Less fraud than the US treasury.
The point of his analysis is that you should be taking the other side of the trade. Become a tech person, or a crypto person, or some other recipient of primary capital that's doing something with it. That's how the economy advances: speculative bubbles greatly increase the rewards for doing anything potentially useful related to the new technologies, smart people respond to these incentives by entering the market, the market selects for the best of these "potentially useful" innovations, and then an eventual financial crisis prunes out everything that wasn't useful and reallocates resources to the winners.
My 2020 Summary:

Powell tricked all the VC's into thinking they were geniuses.

The thinking in here echoes Carlota Perez, which shouldn't surprise anyone since Fred Wilson has been a known Perez devotee since c. 2012. In the Perez model, this marks the transition from "irruption" to "frenzy" for the general constellation of 21st century technologies ("the sun, the genome, and the Internet", to take the title of a Freeman Dyson book). Perez's book doesn't really touch on the fractal nature of technological revolutions: published in 2002, it described the WWw as having just moved from "frenzy" to "deployment", which was true for the specific case of the WWw but missed the bigger forest of how software in general would eat the world. We're now starting to see many of the technological developments spawned by the Internet (cloud computing, AI, cryptocurrency, drones, etc.) get more mainstream attention.
Are people on the ground outside of Silicon Valley seeing this technology boom?
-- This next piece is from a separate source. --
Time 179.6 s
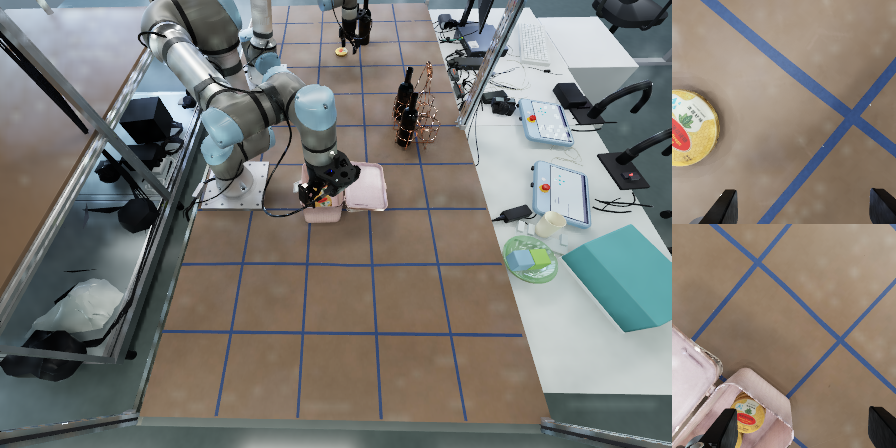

I know that Tesla etc are going to the moon, but from my perspective as a small IT services company and many peers in a similar situation, the market is pretty slow and fundraising sounds pretty hard.

I think some of this commentary is disconnected from reality.

How is online retail more "tech" than physical stores?

How does people not driving hurt gasoline car makers but help electric car makers?